和字書体「くれたけ」は、和字書体三十六景第一集(2002)のなかの1書体として発売されました。原資料は、森川龍文堂『活版総覧』(1933)に所載されている「12ポイント呉竹体」の和字書体です。
「和字ゴシック体」においても、字面を大きく設定することにより新しい可能性を見出すことができるのではないかと考えました。「おゝくれたけ」は、汎用性を高めるために字面を大きめに設定し、キャラクター個々の形象を検討して整合性を持たせるようにしました。
「くれたけ」は、漢字書体を隷書体と組み合わせることを想定していたので、波磔を強調した描き方になっており、これを「おゝくれたけ」も踏襲していましたが、漢字書体「伯林」と組み合わせるにあたって、現資料に立ち返って、波磔を無くすようにしています。
漢字書体「伯林《ベルリン》は、『座右之友』(東京築地活版製造所、1895)所載の「五號ゴチック形文字」を参考にしました。荒削りながら腰高であるのは、『旧約全書』の近代明朝体と同じです。

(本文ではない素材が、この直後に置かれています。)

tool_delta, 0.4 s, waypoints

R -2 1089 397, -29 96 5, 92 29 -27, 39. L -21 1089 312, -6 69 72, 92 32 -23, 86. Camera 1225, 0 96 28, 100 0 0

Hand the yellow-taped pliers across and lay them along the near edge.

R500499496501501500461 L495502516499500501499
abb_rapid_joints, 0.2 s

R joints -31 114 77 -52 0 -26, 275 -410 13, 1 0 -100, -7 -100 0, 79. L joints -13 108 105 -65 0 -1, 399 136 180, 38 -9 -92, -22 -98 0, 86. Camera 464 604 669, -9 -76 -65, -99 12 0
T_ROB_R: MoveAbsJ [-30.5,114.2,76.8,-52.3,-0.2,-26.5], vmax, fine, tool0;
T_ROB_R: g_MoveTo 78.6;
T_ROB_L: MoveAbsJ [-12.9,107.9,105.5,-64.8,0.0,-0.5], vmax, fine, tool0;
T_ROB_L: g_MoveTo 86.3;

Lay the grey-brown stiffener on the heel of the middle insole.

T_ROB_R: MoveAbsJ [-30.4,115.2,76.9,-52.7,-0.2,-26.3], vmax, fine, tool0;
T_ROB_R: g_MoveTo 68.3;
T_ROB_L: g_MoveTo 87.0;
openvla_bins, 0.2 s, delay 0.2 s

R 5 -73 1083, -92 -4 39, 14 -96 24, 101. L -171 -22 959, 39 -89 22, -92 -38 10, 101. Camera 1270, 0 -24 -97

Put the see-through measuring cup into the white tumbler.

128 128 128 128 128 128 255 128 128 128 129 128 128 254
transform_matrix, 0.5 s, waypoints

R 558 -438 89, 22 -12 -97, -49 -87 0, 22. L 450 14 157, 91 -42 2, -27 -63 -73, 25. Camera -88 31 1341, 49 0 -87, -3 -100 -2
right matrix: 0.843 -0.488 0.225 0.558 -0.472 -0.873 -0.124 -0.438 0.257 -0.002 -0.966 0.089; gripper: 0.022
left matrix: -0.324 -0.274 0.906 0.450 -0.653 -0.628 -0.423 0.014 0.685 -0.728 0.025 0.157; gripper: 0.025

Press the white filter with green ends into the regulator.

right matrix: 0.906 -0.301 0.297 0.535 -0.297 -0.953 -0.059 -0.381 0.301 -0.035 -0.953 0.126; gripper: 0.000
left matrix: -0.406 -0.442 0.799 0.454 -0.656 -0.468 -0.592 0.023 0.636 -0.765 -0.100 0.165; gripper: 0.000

和字書体「おゝくれたけ」、漢字書体「伯林」と組み合わせる欧字書体として「K.E.Sagittarius」を選びましだ。もとになったのは、ヘルマン・ベルトルト(1831-1904)のベルトルド活字鋳造所が1896年に発表したサン・セリフ体「アクチデンツ・グロテスク」です。「KOくらもち銘石B」などにも「K.E.Sagittarius-Bold」が組み込まれていますが、「おゝくれたけ伯林」として組み合わせるために、ラインやウィドゥスなどを再設定するつもりです。

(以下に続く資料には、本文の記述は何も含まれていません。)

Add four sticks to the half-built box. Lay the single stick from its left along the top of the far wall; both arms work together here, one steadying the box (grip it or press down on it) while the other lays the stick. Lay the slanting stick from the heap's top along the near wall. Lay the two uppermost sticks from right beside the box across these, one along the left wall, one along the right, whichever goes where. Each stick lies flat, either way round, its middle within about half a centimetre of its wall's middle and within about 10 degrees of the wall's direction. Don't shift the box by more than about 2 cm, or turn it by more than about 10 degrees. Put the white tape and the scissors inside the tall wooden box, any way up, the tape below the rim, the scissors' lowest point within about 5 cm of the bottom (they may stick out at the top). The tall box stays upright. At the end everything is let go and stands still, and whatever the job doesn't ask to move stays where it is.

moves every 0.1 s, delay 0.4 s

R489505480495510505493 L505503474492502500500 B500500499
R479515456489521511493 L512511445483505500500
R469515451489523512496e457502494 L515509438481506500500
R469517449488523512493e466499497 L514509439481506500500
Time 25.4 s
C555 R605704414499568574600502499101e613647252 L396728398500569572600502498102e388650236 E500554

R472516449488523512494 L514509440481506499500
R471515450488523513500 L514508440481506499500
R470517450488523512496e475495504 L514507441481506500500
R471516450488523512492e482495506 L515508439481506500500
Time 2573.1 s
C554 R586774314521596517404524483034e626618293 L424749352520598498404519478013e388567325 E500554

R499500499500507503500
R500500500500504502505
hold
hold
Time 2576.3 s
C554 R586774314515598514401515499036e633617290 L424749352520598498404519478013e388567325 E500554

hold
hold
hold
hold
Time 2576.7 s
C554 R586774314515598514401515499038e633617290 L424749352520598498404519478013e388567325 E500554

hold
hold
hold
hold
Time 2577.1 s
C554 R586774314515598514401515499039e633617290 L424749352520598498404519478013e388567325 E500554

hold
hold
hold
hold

中国庭園燕趙園(鳥取県湯梨浜町)、2022年8月16日訪問






「KOおゝことのは倫敦BK」の構想

和字書体「ことのは」は、和字書体三十六景第二集(2003)のなかの1書体として発売されました。「ことのは」の原資料は、『辞苑』(新村出編著、博文館、1935)の見出し語の書体です。
「和字アンチック体」においても字面を大きく設定することにより新しい可能性を見出すことができるのではないかと考えました。「おゝことのは」ファミリーも、形象をさらに検討するとともに、より一層汎用性を高めるために字面を大きめに設定しています。
漢字書体「倫敦《ロンドン》」は『座右之友』(東京築地活版製造所、1895)所載の「五號ゴチック形文字」を参考にしました。『座右之友』には、「五號ゴチック形文字」とともに「五號アンチック形文字」が掲載されています。ゴシック体の漢字書体が普及していったのに対してアンチック体の漢字書体はまったく見られないので、漢字書体のアンチック体がラインナップにほしいと思いました。「五號アンチック形文字」は江戸時代の看板文字などを参考にしたようにも思われますが、より現代的に解釈することにしました。
和字書体「おゝことのは」、漢字書体「倫敦」と組み合わせる欧字書体として「K.E. Pisces」を選びました。もとになったのは、ロバート・ベズリによる「クラレンドン」です。発売予定の「KOみなもと方広BK」にも「K.E. Pisces–Black」が組み込まれていますが、「おゝことのは倫敦」として組み合わせるために、ラインやウィドゥスなどを再設定するつもりです。